Hagioka Tatsuya, Shimizu Takeshi, Toyota Shingo, Murakami Tomoaki, Achiha Takamune, Takahara Motohide, Touhara Kazuhiro, Hoshikuma Yuhei, Kobayashi Maki, Kishima Haruhiko
Department of Neurosurgery, Kansai Rosai Hospital, Amagasaki, Hyogo, Japan.
Department of Neurosurgery, Osaka University Graduate School of Medicine, Suita, Osaka, Japan.
NMC Case Rep J. 2023 Sep 29;10:241-245. doi: 10.2176/jns-nmc.2023-0076. eCollection 2023.

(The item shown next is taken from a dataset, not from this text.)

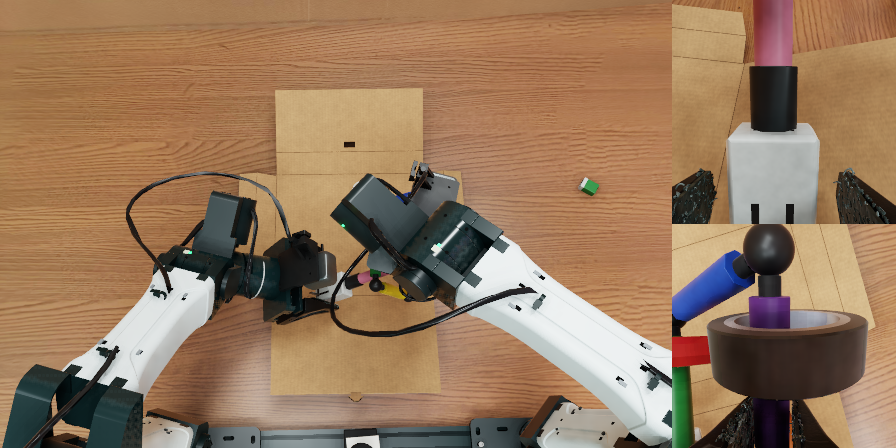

A 54-year-old man with no medical history presented to our hospital with vomiting, left hemiplegia, and seizures. On arrival, he was experiencing generalized tonic-clonic seizures, which required him to be intubated and deeply sedated. Contrast-enhanced computed tomography revealed extensive venous sinus obstruction from the superior sagittal sinus to the bilateral sigmoid sinus and cerebral edema with intracranial hemorrhage. An intracranial pressure (ICP) monitor was immediately placed intracranially, and mechanical thrombectomy (MT) was performed under ICP monitoring. MT was immediately terminated when the venous sinus was partially recanalized enough to decrease the ICP; then, anticoagulation therapy was initiated. Postoperative follow-up angiography revealed that venous sinus obstruction and intracranial venous perfusion improved over time. Although he had intracranial hemorrhage-induced left hemiplegia and sensory deficits, his condition improved with rehabilitation, and the patient was eventually discharged home. The indication criteria and techniques for MT for cerebral venous sinus thrombosis are yet to be established. As in this case, in patients with impaired consciousness due to intracranial hemorrhage or epilepsy, preoperative ICP monitor placement is deemed useful to evaluate venous perfusion during MT and decide the treatment goal.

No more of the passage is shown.